The gemara (Succah 35a) explains, “‘P’ri eitz hadar’ — that its fruit tastes like the tree.” A defining feature of the esrog is that it did not participate in the rebellion of day three. Based on this, Medrash Rabba (15:6) identifies the fruit of the tree of knowledge of good and evil, the eitz hada’as, with the esrog. Adam and Chava ate the fruit bein hashemashos, at the end of the sixth day (Sanhedrin 38b). A period of time when day and night overlap. The sun and moon, might and holiness, vie for rule. According to the Zohar, had they waited until Shabbos, the fruit would have been permitted to them. The eating of the fruit, therefore, has much to do with the blending of real and ideal, and internalizing it. And ever since then, every decision man makes is an irbuviah, the product of an inseperable blend of motives.

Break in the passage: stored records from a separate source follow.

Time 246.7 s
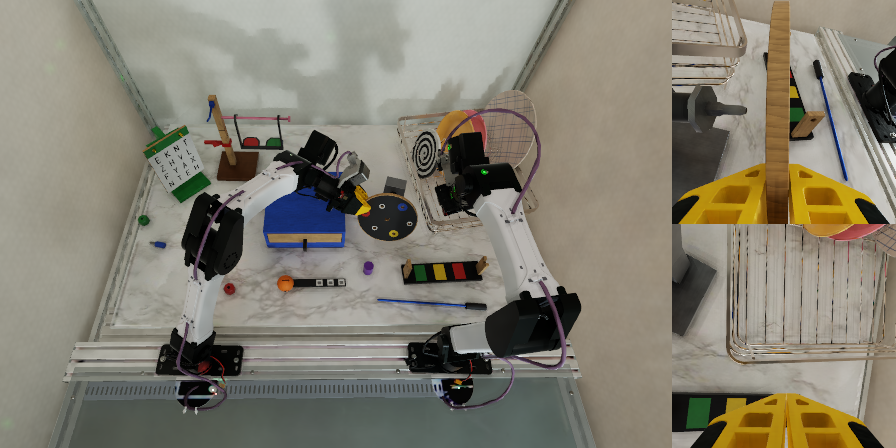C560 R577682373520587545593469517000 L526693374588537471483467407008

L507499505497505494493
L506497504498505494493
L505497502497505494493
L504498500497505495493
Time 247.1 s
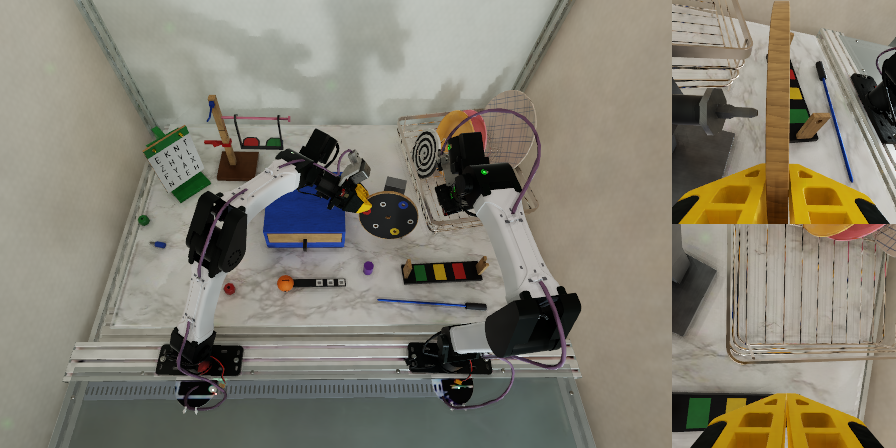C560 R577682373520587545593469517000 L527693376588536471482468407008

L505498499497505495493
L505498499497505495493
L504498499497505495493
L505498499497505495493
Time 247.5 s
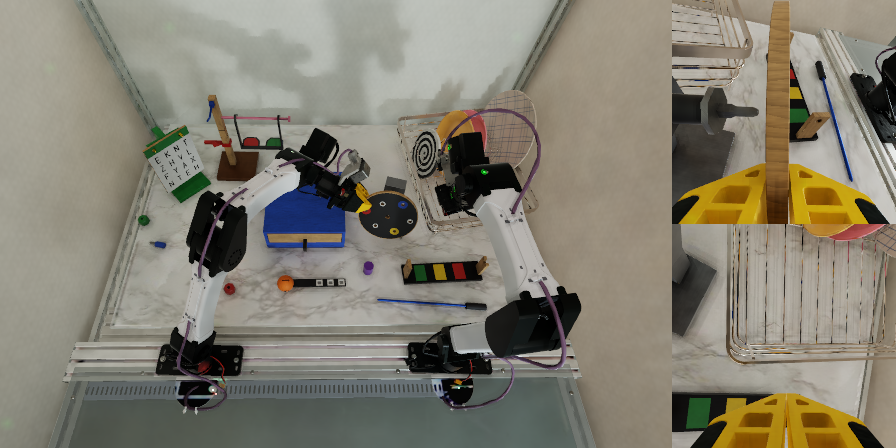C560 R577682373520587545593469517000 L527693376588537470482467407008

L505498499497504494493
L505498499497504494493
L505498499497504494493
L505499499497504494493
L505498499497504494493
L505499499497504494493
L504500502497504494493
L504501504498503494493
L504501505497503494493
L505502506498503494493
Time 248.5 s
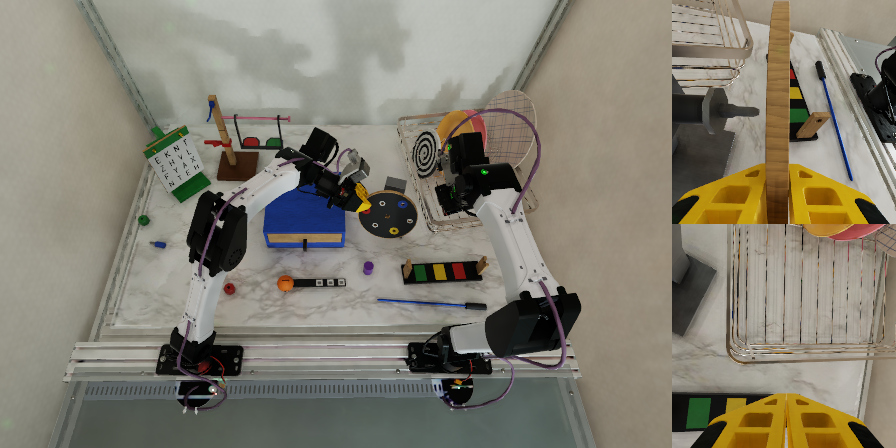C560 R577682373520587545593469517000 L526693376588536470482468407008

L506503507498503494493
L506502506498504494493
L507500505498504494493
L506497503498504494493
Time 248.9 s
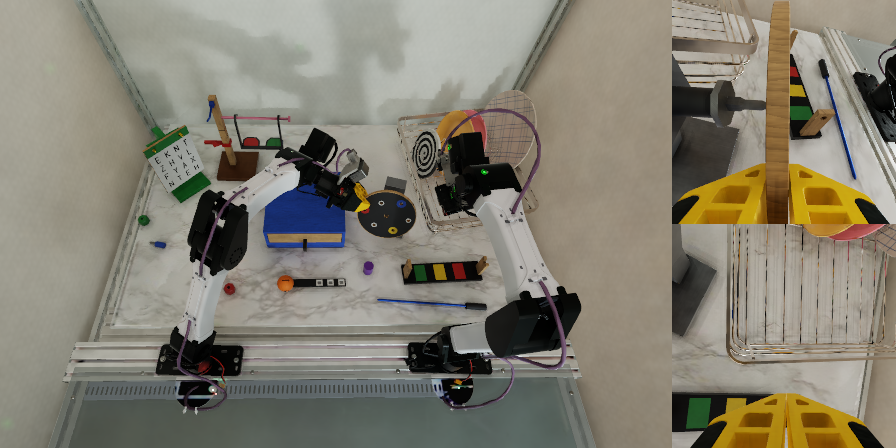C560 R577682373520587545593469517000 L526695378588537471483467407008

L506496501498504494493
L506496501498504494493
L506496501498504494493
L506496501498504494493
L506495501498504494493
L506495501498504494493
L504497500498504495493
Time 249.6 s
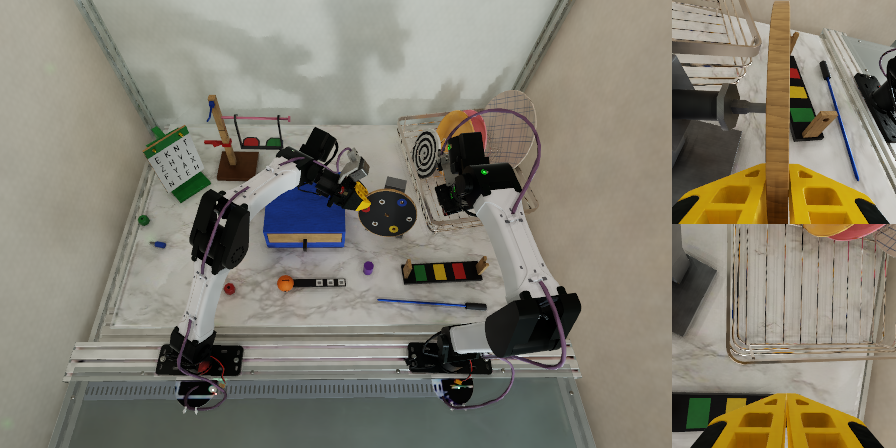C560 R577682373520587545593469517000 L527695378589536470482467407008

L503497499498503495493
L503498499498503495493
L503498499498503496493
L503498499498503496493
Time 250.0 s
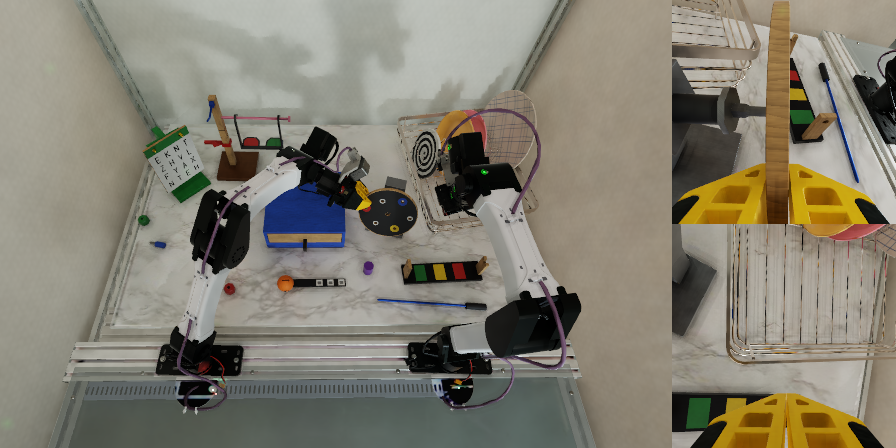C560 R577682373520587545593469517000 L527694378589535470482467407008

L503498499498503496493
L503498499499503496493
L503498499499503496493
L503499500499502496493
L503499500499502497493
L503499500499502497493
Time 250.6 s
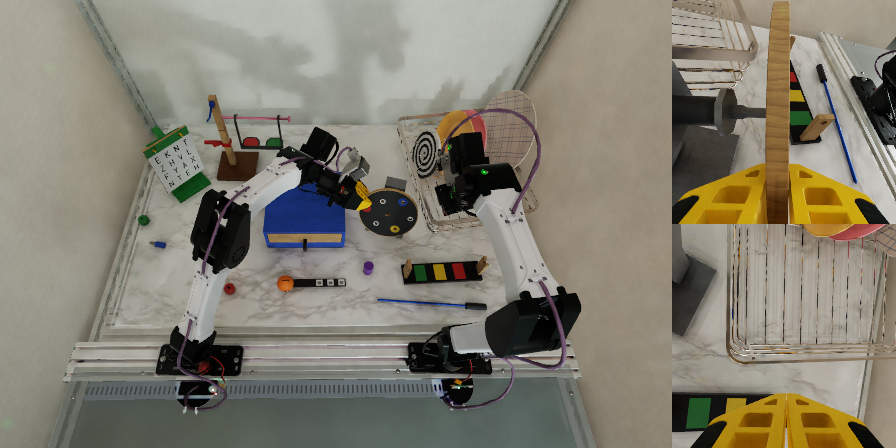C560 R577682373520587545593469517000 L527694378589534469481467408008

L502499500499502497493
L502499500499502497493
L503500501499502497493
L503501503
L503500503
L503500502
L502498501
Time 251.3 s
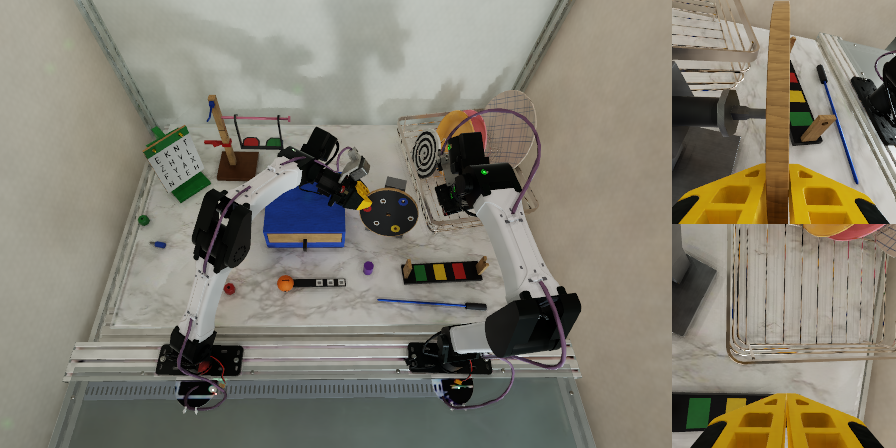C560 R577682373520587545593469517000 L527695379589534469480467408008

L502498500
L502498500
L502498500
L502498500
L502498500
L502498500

We come to Sukkos soon after Yom Kippur. We just tried to return to the ideal Hashem made us to be. And on Sukkos, we have mitzvos to celebrate the creation of humanity that could have been.

We already mentioned the esrog, the fruit that represents bitachon, trusting in Hashem for its survival rather than making what seems to be the safer choice of not having the plant itself taste pleasant to animals. The other three species of the mitzvah are also in part chosen for how taste of the fruit (if there is one) and plant relate. Vayira Rabba (30:12) famously notes that while the esrog has both a pleasant smell and a pleasant taste, the lulav’s fruit has a pleasant taste, but the branch has no smell, the hadas branch has a pleasant smell but neither it nor its berries have a pleasant taste, and the aravah has neither. The four species show us how to overcome the weaknesses of individuals through the bitachon of the community.

The second mitzvah of Sukkos is to live in the sukkah. A denial of the might-makes-right of my brick and mortar house to depend on an alliance between myself and Hashem to stay safe in my sukkah. Again, a revival of the theme of bitachon, but we can now see it in the light of the re-creation of man of the High Holidays. The Sukkah is the “lesser light” of the fourth day.

The third mitzvah unique to Sukkos is the nisuch hamayim, the pouring of the water through the mizbeiach to the ground below. This was the cause of great celebration, the Simchas Beis haShoeivah, as the water was drawn and brought to the Beis haMiqdash.

And a mist came up from the ground, and gave moisture to the whole face of the earth. And Hashem E-lokim formed the man, dust from the ground, and He breathed in his nose a living soul; and the man was a living spirit.

– Bereishis 2:6-7

“And a mist came up from the ground”: For the topic of the creation of man. He raised the tehom [groundwater?] and gave moisture to clouds to wet the earth and to make man. Like one who kneads bread, who adds water and after that kneads the dough. So too here, “He gave moisture” and then “He formed.”

“Dust from the ground”: He collected dust from the whole earth, all four directions… Another opinion, He took his dust from the place about which it says “an altar of earth you shall make for Me.” He said, “If only the dirt would be an atonement for him, and he would be able to stand.”

– Rashi ad loc

In his work “Pachad Yitzchak” on Sukkos, R’ Yitzchak Hutner notes the steps of creation of man, according to this second opinion in Rashi. First, G-d adds water to the earth to make clay, then He forms man and breathes a soul into him.

R’ Hutner writes that this is exactly what we recreate during nisuch hamayim. The kohein pours water on the very spot Hashem did. This is accompanied by the Simchas Beis haSho’eivah, with its celebration and singing. Music is the most spiritual of the seven wisdoms. It speaks and moves the soul on a fundamental level. Through song we imitate G-d’s breathing a soul into Adam.

When we do teshuvah, Hashem fulfills His promise “And I will give you a new heart, and place a new spirit within you.” (Yechezqeil 36:26) Sukkos is a celebration of man’s ability to recreate himself, and therefore recreated in a more ideal form the steps of our original creation.